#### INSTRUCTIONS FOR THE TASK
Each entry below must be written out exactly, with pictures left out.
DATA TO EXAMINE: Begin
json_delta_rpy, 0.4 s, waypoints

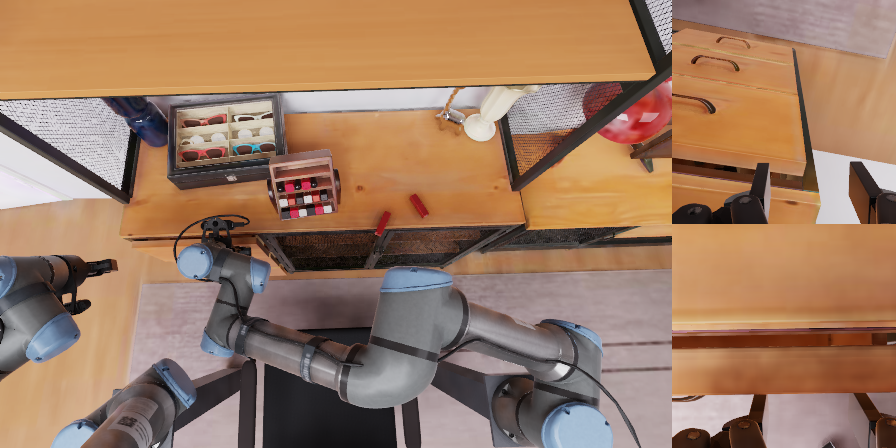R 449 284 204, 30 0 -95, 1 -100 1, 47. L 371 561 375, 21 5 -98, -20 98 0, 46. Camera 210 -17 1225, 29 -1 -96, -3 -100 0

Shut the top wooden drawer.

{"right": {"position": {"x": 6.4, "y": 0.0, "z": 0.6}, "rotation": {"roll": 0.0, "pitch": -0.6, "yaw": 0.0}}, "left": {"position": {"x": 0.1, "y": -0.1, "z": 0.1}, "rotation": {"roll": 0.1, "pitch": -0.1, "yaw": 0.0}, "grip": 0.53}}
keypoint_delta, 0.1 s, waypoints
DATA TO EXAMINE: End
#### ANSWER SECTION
json_delta_rpy, 0.4 s, waypoints

R 449 284 204, 30 0 -95, 1 -100 1, 47. L 371 561 375, 21 5 -98, -20 98 0, 46. Camera 210 -17 1225, 29 -1 -96, -3 -100 0

Shut the top wooden drawer.

{"right": {"position": {"x": 6.4, "y": 0.0, "z": 0.6}, "rotation": {"roll": 0.0, "pitch": -0.6, "yaw": 0.0}}, "left": {"position": {"x": 0.1, "y": -0.1, "z": 0.1}, "rotation": {"roll": 0.1, "pitch": -0.1, "yaw": 0.0}, "grip": 0.53}}
keypoint_delta, 0.1 s, waypoints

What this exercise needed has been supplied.